How This Book Can Help You
Florida's enormous and diverse medical community—spanning Mayo Clinic Jacksonville, Moffitt Cancer Center, and the University of Miami—creates a vast population of physicians who encounter the kind of inexplicable bedside moments Dr. Kolbaba documents in Physicians' Untold Stories. The state's position as a destination for aging Americans means Florida physicians routinely attend to patients at life's end, making deathbed phenomena a more common part of clinical experience here than in many other states. The cultural richness of Florida's communities, from Spiritualist Cassadaga to Little Havana's deep Catholic faith, provides a tapestry of beliefs about the afterlife that contextualizes the experiences Dr. Kolbaba describes.

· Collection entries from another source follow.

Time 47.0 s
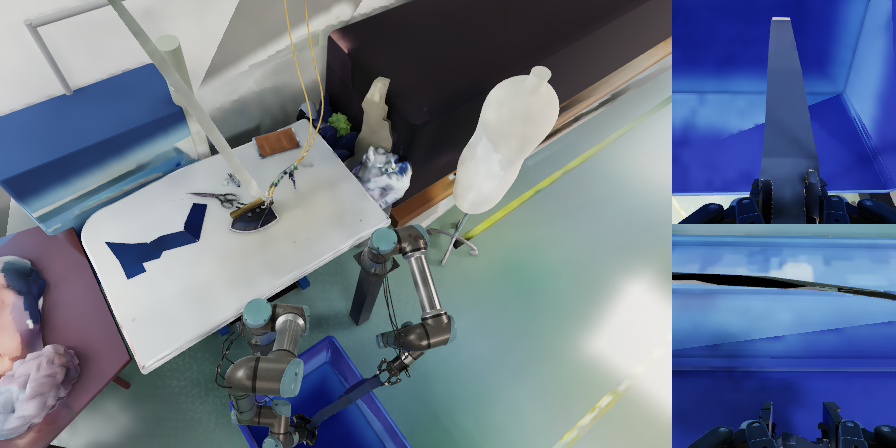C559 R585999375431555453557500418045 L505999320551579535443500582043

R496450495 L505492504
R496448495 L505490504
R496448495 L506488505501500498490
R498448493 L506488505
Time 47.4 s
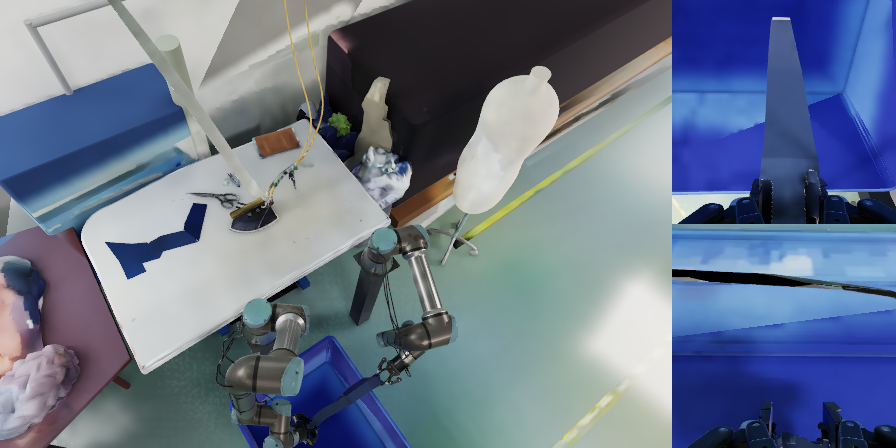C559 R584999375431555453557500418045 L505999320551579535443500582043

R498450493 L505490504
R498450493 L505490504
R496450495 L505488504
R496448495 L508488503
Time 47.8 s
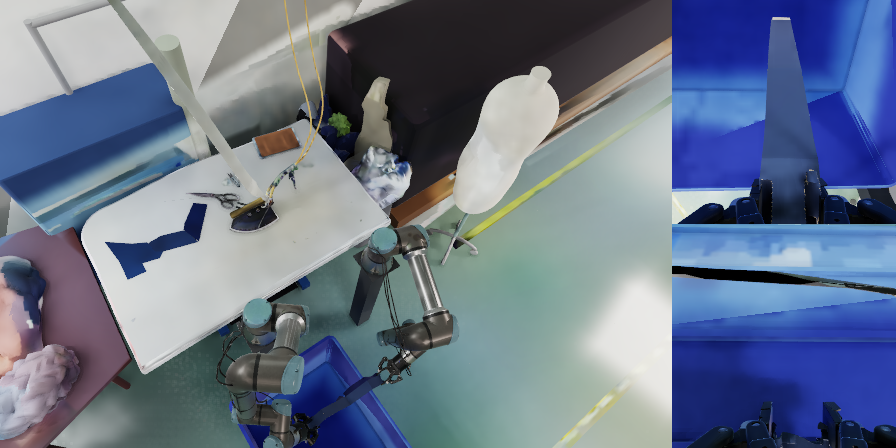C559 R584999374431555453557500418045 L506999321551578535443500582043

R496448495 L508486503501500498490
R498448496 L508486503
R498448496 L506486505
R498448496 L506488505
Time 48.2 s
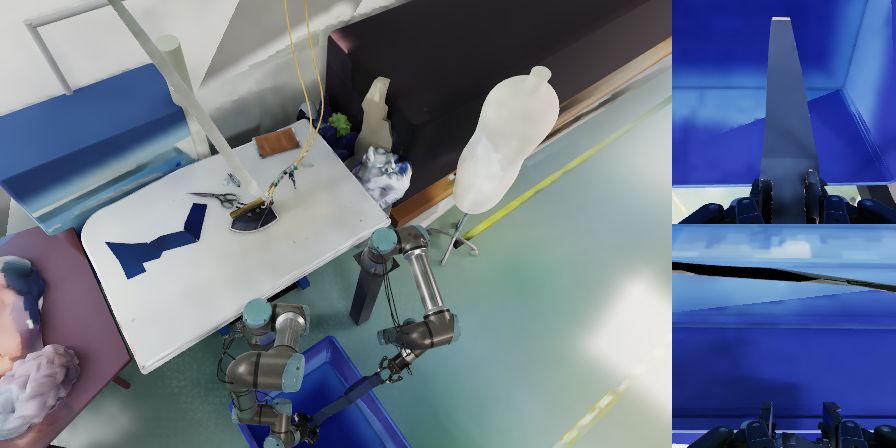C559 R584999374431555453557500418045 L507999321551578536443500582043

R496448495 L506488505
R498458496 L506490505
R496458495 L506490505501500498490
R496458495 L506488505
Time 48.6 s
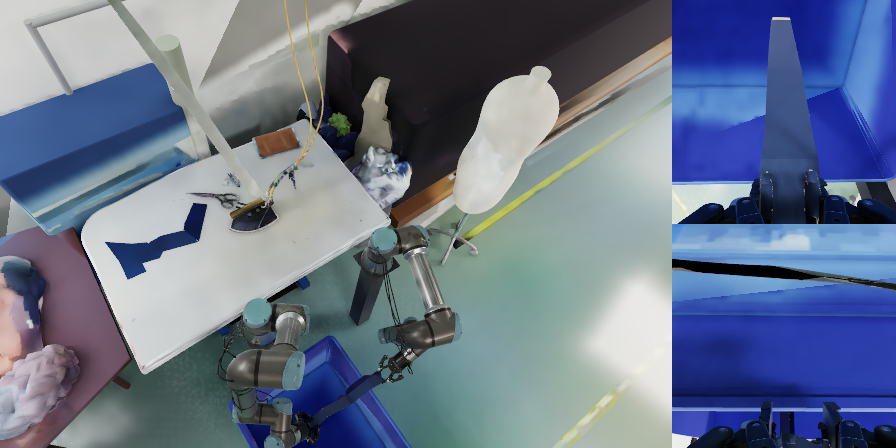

Sunday school classes near Coral Springs, Florida that study this book alongside Scripture will find productive tensions between the physicians' accounts and traditional theological frameworks. Do NDEs confirm heaven? Are hospital ghosts the spirits of the dead or something else? Does the life review described in many NDEs align with biblical judgment? These questions don't have easy answers, and the South's theological seriousness makes the conversation richer.


About the Author
Dr. Scott J. Kolbaba, MD is an internist at Northwestern Medicine. Mayo Clinic trained, he spent three years interviewing 200+ physicians about their most extraordinary experiences.
Medical Fact
Volunteering has been associated with a 22% reduction in mortality risk, according to a study of over 64,000 participants.